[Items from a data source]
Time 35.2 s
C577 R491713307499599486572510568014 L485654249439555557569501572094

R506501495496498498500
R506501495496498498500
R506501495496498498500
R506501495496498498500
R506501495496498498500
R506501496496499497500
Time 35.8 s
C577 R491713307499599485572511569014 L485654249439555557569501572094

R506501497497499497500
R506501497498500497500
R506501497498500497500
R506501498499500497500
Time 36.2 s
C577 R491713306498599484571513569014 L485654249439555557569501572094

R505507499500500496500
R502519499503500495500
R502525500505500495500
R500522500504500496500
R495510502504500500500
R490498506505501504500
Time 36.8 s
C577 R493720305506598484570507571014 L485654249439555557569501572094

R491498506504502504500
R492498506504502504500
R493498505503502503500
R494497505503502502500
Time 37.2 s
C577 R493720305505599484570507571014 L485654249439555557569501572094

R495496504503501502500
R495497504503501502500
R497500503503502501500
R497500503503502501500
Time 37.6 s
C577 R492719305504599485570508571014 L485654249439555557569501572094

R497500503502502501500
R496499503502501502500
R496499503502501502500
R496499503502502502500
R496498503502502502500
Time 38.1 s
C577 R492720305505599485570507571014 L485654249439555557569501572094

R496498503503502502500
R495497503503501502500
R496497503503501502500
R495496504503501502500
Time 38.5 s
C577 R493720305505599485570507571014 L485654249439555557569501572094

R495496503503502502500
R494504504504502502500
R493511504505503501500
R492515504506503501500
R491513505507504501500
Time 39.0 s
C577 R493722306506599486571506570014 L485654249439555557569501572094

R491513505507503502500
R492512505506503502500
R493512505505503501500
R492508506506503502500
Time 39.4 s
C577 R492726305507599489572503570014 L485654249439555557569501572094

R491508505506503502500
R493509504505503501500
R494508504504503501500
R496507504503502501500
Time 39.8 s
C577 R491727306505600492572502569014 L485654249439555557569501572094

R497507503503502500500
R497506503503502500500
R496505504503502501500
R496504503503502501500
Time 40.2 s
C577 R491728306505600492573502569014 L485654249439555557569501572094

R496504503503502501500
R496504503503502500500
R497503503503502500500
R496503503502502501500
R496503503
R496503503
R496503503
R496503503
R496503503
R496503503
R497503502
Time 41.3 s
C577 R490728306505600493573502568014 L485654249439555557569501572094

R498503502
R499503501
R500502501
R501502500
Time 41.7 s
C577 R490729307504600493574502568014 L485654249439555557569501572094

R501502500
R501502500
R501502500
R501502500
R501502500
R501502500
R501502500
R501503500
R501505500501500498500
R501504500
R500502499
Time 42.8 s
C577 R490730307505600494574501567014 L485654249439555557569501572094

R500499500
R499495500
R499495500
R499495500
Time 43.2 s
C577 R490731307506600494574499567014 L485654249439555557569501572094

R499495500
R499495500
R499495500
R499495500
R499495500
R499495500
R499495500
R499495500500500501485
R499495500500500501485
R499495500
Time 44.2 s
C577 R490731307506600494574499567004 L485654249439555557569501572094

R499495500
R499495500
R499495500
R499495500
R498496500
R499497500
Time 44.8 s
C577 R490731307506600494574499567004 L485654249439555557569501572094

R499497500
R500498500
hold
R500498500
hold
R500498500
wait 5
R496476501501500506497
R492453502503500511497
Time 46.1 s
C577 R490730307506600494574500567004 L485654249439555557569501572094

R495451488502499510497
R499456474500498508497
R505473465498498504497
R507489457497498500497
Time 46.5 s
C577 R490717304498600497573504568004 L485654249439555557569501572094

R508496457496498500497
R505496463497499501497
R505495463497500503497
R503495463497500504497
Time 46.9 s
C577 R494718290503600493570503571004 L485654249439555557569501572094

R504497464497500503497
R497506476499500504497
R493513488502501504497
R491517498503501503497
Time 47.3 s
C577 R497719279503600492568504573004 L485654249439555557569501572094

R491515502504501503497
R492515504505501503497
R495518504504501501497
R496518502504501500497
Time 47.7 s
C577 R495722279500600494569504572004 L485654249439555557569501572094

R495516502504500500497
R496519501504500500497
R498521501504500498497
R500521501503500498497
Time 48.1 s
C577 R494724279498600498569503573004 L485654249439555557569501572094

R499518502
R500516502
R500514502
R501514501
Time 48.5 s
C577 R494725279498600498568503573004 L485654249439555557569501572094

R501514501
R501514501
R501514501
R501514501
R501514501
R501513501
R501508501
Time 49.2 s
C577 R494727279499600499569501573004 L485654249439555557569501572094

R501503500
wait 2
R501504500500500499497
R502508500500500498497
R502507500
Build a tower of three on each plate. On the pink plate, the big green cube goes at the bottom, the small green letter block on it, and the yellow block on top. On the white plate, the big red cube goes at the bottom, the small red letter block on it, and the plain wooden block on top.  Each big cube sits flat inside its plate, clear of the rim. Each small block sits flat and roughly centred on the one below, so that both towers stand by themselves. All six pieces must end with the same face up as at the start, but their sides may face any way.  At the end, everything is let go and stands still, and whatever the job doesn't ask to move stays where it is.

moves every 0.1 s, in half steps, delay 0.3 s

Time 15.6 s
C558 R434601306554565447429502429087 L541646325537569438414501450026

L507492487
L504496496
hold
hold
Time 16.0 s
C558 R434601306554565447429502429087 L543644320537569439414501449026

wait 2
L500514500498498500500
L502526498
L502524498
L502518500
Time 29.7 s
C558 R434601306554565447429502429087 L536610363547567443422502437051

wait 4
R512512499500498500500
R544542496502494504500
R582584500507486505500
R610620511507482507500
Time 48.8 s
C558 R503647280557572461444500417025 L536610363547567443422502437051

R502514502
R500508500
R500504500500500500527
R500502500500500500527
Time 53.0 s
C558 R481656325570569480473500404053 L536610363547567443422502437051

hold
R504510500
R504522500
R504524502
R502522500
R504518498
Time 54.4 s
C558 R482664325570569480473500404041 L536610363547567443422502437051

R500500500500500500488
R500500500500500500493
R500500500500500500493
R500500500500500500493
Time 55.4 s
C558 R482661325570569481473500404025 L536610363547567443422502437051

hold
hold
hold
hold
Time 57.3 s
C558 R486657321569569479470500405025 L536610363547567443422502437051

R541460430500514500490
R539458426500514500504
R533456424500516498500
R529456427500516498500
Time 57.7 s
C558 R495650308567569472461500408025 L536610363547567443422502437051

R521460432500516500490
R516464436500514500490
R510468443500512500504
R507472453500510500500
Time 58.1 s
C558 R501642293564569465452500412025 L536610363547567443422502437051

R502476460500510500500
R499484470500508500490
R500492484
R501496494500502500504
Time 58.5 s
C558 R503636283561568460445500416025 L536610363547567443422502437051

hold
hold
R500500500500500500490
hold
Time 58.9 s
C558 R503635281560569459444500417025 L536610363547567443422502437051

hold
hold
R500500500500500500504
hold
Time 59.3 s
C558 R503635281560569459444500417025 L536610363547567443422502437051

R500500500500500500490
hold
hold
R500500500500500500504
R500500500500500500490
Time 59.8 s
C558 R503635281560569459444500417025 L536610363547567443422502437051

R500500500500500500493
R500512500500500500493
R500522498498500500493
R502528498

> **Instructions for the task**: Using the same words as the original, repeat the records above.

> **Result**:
Time 35.2 s
C577 R491713307499599486572510568014 L485654249439555557569501572094

R506501495496498498500
R506501495496498498500
R506501495496498498500
R506501495496498498500
R506501495496498498500
R506501496496499497500
Time 35.8 s
C577 R491713307499599485572511569014 L485654249439555557569501572094

R506501497497499497500
R506501497498500497500
R506501497498500497500
R506501498499500497500
Time 36.2 s
C577 R491713306498599484571513569014 L485654249439555557569501572094

R505507499500500496500
R502519499503500495500
R502525500505500495500
R500522500504500496500
R495510502504500500500
R490498506505501504500
Time 36.8 s
C577 R493720305506598484570507571014 L485654249439555557569501572094

R491498506504502504500
R492498506504502504500
R493498505503502503500
R494497505503502502500
Time 37.2 s
C577 R493720305505599484570507571014 L485654249439555557569501572094

R495496504503501502500
R495497504503501502500
R497500503503502501500
R497500503503502501500
Time 37.6 s
C577 R492719305504599485570508571014 L485654249439555557569501572094

R497500503502502501500
R496499503502501502500
R496499503502501502500
R496499503502502502500
R496498503502502502500
Time 38.1 s
C577 R492720305505599485570507571014 L485654249439555557569501572094

R496498503503502502500
R495497503503501502500
R496497503503501502500
R495496504503501502500
Time 38.5 s
C577 R493720305505599485570507571014 L485654249439555557569501572094

R495496503503502502500
R494504504504502502500
R493511504505503501500
R492515504506503501500
R491513505507504501500
Time 39.0 s
C577 R493722306506599486571506570014 L485654249439555557569501572094

R491513505507503502500
R492512505506503502500
R493512505505503501500
R492508506506503502500
Time 39.4 s
C577 R492726305507599489572503570014 L485654249439555557569501572094

R491508505506503502500
R493509504505503501500
R494508504504503501500
R496507504503502501500
Time 39.8 s
C577 R491727306505600492572502569014 L485654249439555557569501572094

R497507503503502500500
R497506503503502500500
R496505504503502501500
R496504503503502501500
Time 40.2 s
C577 R491728306505600492573502569014 L485654249439555557569501572094

R496504503503502501500
R496504503503502500500
R497503503503502500500
R496503503502502501500
R496503503
R496503503
R496503503
R496503503
R496503503
R496503503
R497503502
Time 41.3 s
C577 R490728306505600493573502568014 L485654249439555557569501572094

R498503502
R499503501
R500502501
R501502500
Time 41.7 s
C577 R490729307504600493574502568014 L485654249439555557569501572094

R501502500
R501502500
R501502500
R501502500
R501502500
R501502500
R501502500
R501503500
R501505500501500498500
R501504500
R500502499
Time 42.8 s
C577 R490730307505600494574501567014 L485654249439555557569501572094

R500499500
R499495500
R499495500
R499495500
Time 43.2 s
C577 R490731307506600494574499567014 L485654249439555557569501572094

R499495500
R499495500
R499495500
R499495500
R499495500
R499495500
R499495500
R499495500500500501485
R499495500500500501485
R499495500
Time 44.2 s
C577 R490731307506600494574499567004 L485654249439555557569501572094

R499495500
R499495500
R499495500
R499495500
R498496500
R499497500
Time 44.8 s
C577 R490731307506600494574499567004 L485654249439555557569501572094

R499497500
R500498500
hold
R500498500
hold
R500498500
wait 5
R496476501501500506497
R492453502503500511497
Time 46.1 s
C577 R490730307506600494574500567004 L485654249439555557569501572094

R495451488502499510497
R499456474500498508497
R505473465498498504497
R507489457497498500497
Time 46.5 s
C577 R490717304498600497573504568004 L485654249439555557569501572094

R508496457496498500497
R505496463497499501497
R505495463497500503497
R503495463497500504497
Time 46.9 s
C577 R494718290503600493570503571004 L485654249439555557569501572094

R504497464497500503497
R497506476499500504497
R493513488502501504497
R491517498503501503497
Time 47.3 s
C577 R497719279503600492568504573004 L485654249439555557569501572094

R491515502504501503497
R492515504505501503497
R495518504504501501497
R496518502504501500497
Time 47.7 s
C577 R495722279500600494569504572004 L485654249439555557569501572094

R495516502504500500497
R496519501504500500497
R498521501504500498497
R500521501503500498497
Time 48.1 s
C577 R494724279498600498569503573004 L485654249439555557569501572094

R499518502
R500516502
R500514502
R501514501
Time 48.5 s
C577 R494725279498600498568503573004 L485654249439555557569501572094

R501514501
R501514501
R501514501
R501514501
R501514501
R501513501
R501508501
Time 49.2 s
C577 R494727279499600499569501573004 L485654249439555557569501572094

R501503500
wait 2
R501504500500500499497
R502508500500500498497
R502507500
Build a tower of three on each plate. On the pink plate, the big green cube goes at the bottom, the small green letter block on it, and the yellow block on top. On the white plate, the big red cube goes at the bottom, the small red letter block on it, and the plain wooden block on top.  Each big cube sits flat inside its plate, clear of the rim. Each small block sits flat and roughly centred on the one below, so that both towers stand by themselves. All six pieces must end with the same face up as at the start, but their sides may face any way.  At the end, everything is let go and stands still, and whatever the job doesn't ask to move stays where it is.

moves every 0.1 s, in half steps, delay 0.3 s

Time 15.6 s
C558 R434601306554565447429502429087 L541646325537569438414501450026

L507492487
L504496496
hold
hold
Time 16.0 s
C558 R434601306554565447429502429087 L543644320537569439414501449026

wait 2
L500514500498498500500
L502526498
L502524498
L502518500
Time 29.7 s
C558 R434601306554565447429502429087 L536610363547567443422502437051

wait 4
R512512499500498500500
R544542496502494504500
R582584500507486505500
R610620511507482507500
Time 48.8 s
C558 R503647280557572461444500417025 L536610363547567443422502437051

R502514502
R500508500
R500504500500500500527
R500502500500500500527
Time 53.0 s
C558 R481656325570569480473500404053 L536610363547567443422502437051

hold
R504510500
R504522500
R504524502
R502522500
R504518498
Time 54.4 s
C558 R482664325570569480473500404041 L536610363547567443422502437051

R500500500500500500488
R500500500500500500493
R500500500500500500493
R500500500500500500493
Time 55.4 s
C558 R482661325570569481473500404025 L536610363547567443422502437051

hold
hold
hold
hold
Time 57.3 s
C558 R486657321569569479470500405025 L536610363547567443422502437051

R541460430500514500490
R539458426500514500504
R533456424500516498500
R529456427500516498500
Time 57.7 s
C558 R495650308567569472461500408025 L536610363547567443422502437051

R521460432500516500490
R516464436500514500490
R510468443500512500504
R507472453500510500500
Time 58.1 s
C558 R501642293564569465452500412025 L536610363547567443422502437051

R502476460500510500500
R499484470500508500490
R500492484
R501496494500502500504
Time 58.5 s
C558 R503636283561568460445500416025 L536610363547567443422502437051

hold
hold
R500500500500500500490
hold
Time 58.9 s
C558 R503635281560569459444500417025 L536610363547567443422502437051

hold
hold
R500500500500500500504
hold
Time 59.3 s
C558 R503635281560569459444500417025 L536610363547567443422502437051

R500500500500500500490
hold
hold
R500500500500500500504
R500500500500500500490
Time 59.8 s
C558 R503635281560569459444500417025 L536610363547567443422502437051

R500500500500500500493
R500512500500500500493
R500522498498500500493
R502528498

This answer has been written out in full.